“I’m not sure what I’ll do, but— well, I want to go places and see people. I want my mind to grow. I want to live where things happen on a big scale.”F. Scott Fitzgerald
Happy birthday again, to me. Welcome to the 27 club, Chos.
Since two years ago, I made a habit of ‘running away’ during my birthday, two years ago I was in the scorching hot and humid Singapore, one year ago I was in Jakarta, all alone with no one but myself, this year, I run away to the place where I had the happiest time of my life: Yogyakarta.
Since two years ago, I also made a habit of writing a reflective blog post on my birthday. It started after I fell down the rabbit hole of depression. Two years ago, I wasn’t formally diagnosed but I know that something’s go wrong with my system. It wasn’t about quarter life crisis, it was about something deeper, much more painful and confusing than quarter life crisis. When I first wrote this birthday blog two years ago, I was unmistakably depressed , a year ago I was content though I still feel the black dog of depression looming in the background. And I was right, months after I moved to Boston just a month after my birthday, I fell into another relapse – my second depression relapse which leads into my first and hopefully last suicide attempt.
Many things happened in a span of one year from 2018 to 2019,
I went back for a while to Indonesia and travelled to Yogyakarta. At that time, I thought I was fine and happy. But I was still anxious, irritable, painfully and silently suffering while I watched the love of my life withered away in grief.
I lost the love of my life and went through an incredibly hard time. My academic life was suffering, I skipped most of my classes, I almost failed two classes and unable to graduate, I loathed myself and the world, and I felt like my pain will never end.
I was then hospitalized in a psychiatric hospital for three days after my suicide attempt. After that, I began seeing psychologist and taking my antidepressant medication again. I was determined to never ever ever again go back to the psychiatric hospital where I feel so dehumanized.
After months of struggling and self-loathing because again and again I didn’t give my best shot, I finally got my Master’s Degree in Emerging Media Studies from Boston University.
I went to my first and hopefully not my last Pride parade and I felt incredibly joyful.
I began enjoying Boston in the Spring and Summer, biking around the city, going to the gym, hanging out with my friends. I’ve made up my mind that after my school year is done, I will come back to Jakarta because more than anything, I need my friends and family, and my better half though she’s no longer with me.
I fulfilled my long life dream: to the see the fireworks on the 4th of July. Ten years ago I didn’t have the chance to celebrate the 4th of July and I promised myself that one day I’ll be back to Land of the Free and Home of the Brave to celebrate the 4th of July. Thank you for being my second home and being the place where I discovered myself once more.
One day before I arrived in Jakarta, my oldest sister sent me a lengthy WhatsApp message telling me that I need to ‘get my shit together’. She said this to me two years ago and I broke down crying, hating her, hating the world for expecting too much of me. This time, I just smiled because I know that I’ve been so loved – so, so loved by everyone and I can’t see it because a lump of black cloud keep following me around and a voice in the back of my head keep telling me that I’m not worthy of love, life, or anything really. My sister told me that she doesn’t want me to waste away my life feeling sad and troubled, not realizing and never living my full potential. I was given the privilege of freedom, love, and knowledges and I won’t deny that I have indeed been wasting it feeling sad and down.
“You can’t get away from yourself by moving from one place to another.”Ernest Hemingway
There and Back Again
If you read my previous blogs, you might’ve know that one of the cause of my depression was because I failed my first LPDP attempt. But then I got it anyway and I went to Boston and I was still sad and I was still hating myself. I thought it was Jakarta who caused all of these unhappiness, sadness, and pain. But yeah, not surprisingly, it’s not. It was within me all the time – the anxiety and depression, it follows me although I’ve tried to run away to the other part of the world, to a city so calm it feels like a dead city after the sun went down.

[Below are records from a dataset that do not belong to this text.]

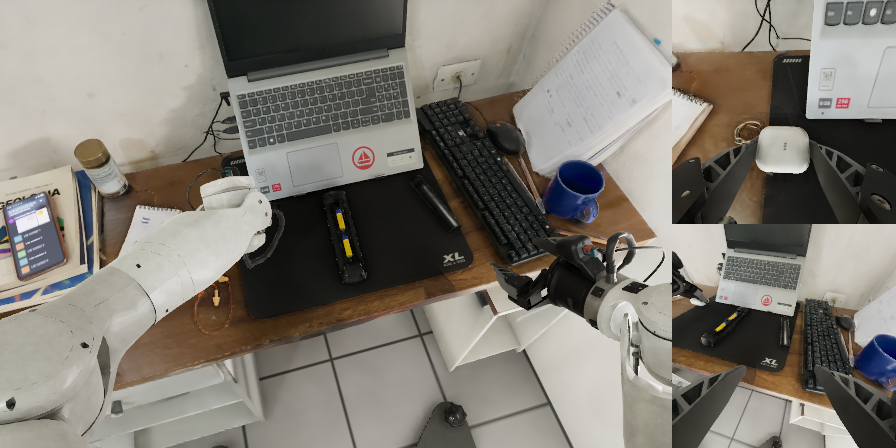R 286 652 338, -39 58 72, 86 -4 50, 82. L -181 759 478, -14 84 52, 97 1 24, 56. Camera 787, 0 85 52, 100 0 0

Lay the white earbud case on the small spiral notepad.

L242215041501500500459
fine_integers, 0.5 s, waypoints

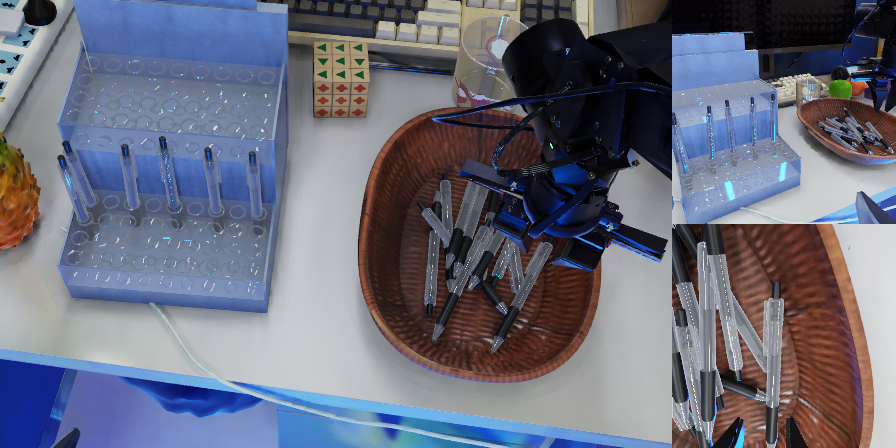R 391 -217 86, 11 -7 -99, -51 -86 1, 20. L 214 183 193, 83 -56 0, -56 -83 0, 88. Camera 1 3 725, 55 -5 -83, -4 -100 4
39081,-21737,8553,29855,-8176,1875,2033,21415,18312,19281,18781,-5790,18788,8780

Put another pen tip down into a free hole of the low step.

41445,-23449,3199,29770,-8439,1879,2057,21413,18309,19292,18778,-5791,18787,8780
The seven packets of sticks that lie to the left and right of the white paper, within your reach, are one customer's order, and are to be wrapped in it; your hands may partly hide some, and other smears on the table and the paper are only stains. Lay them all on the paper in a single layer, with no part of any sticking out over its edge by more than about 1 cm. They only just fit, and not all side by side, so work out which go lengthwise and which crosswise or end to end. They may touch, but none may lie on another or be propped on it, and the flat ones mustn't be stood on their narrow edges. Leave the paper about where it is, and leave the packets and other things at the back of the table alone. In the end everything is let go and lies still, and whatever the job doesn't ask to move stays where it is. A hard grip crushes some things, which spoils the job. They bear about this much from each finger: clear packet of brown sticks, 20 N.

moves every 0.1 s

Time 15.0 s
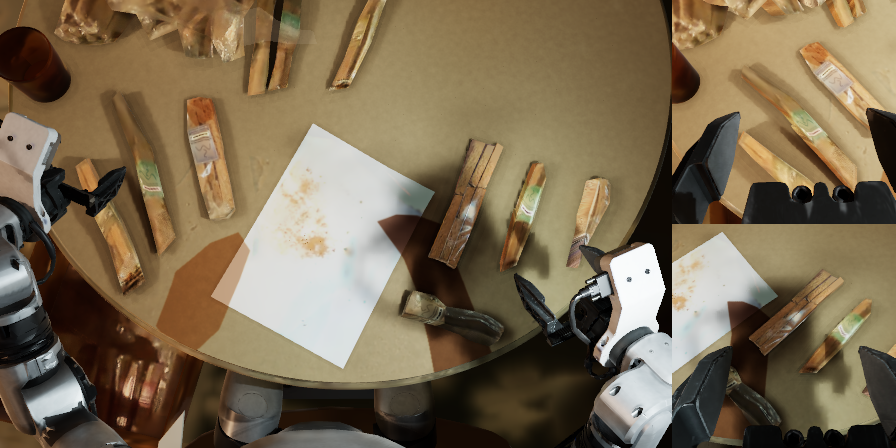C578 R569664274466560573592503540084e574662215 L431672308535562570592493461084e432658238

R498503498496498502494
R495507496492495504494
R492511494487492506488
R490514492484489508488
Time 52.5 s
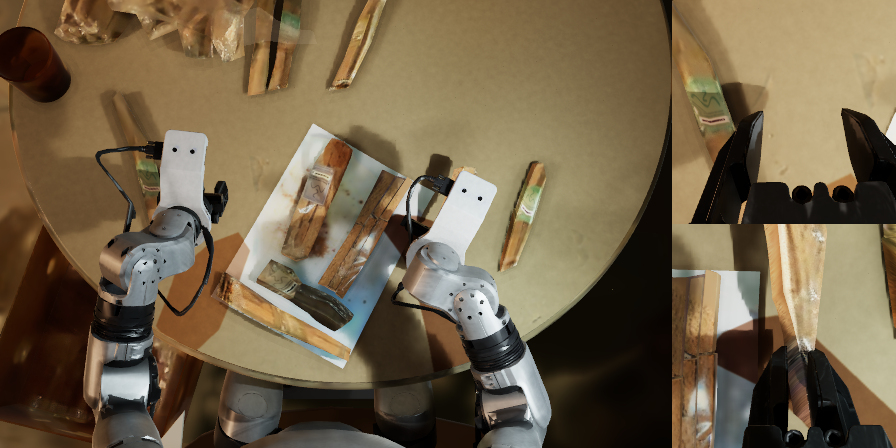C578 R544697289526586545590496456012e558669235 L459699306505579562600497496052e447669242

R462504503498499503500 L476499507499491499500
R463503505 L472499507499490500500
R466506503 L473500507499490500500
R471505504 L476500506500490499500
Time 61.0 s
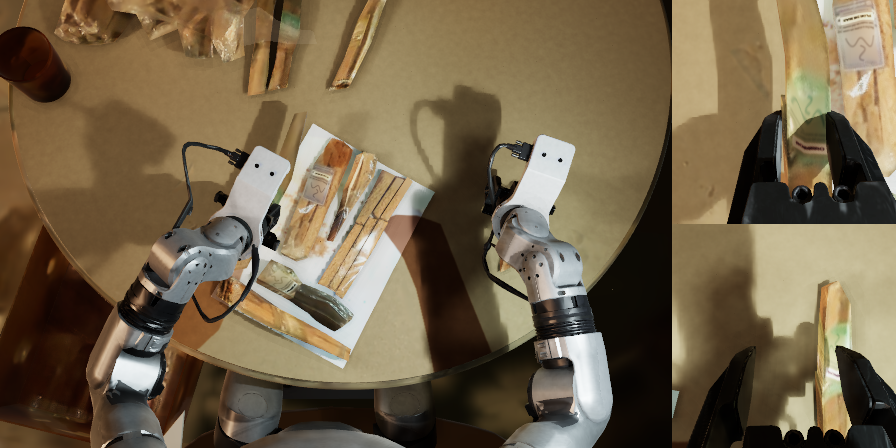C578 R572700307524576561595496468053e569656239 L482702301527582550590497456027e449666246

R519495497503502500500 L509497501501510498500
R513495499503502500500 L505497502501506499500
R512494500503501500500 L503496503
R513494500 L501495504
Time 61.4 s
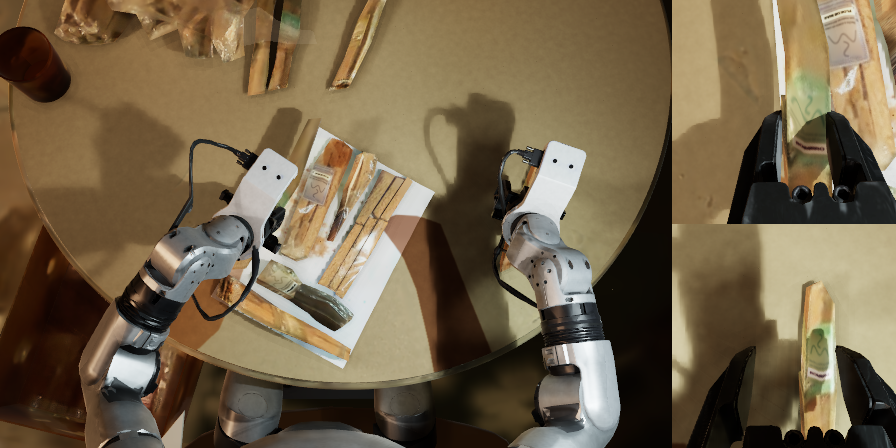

I can say that I’m happy now, not content, not enough, but happy – filled with hope and enthusiasm. I can feel the old enthusiastic, naive, optimistic, babbling fool me resurfacing to the top. I can finally see the light at the end of the tunnel, the sun that hovers above the ocean, I began to enjoy the small things in life again.
One of the biggest thing that I learned this year was that I was inherently a feeler – I feel too deeply about everything and it causes my unhappiness, but, it also causes my utmost joy and happiness. I don’t want to not feel anymore, I don’t want to be chill or cool, I will never ever be chill and cool. This is who I am, I am unapologetically filled with fire and passion and an endless yearning to live life to the fullest. I will cry with the world and I will laugh with the world, and maybe just maybe with my passion I can make the world just a slightly better place.
“You might belong in Gryffindor, Where dwell the brave at heart, Their daring, nerve and chivalry. Set Gryffindors apart.”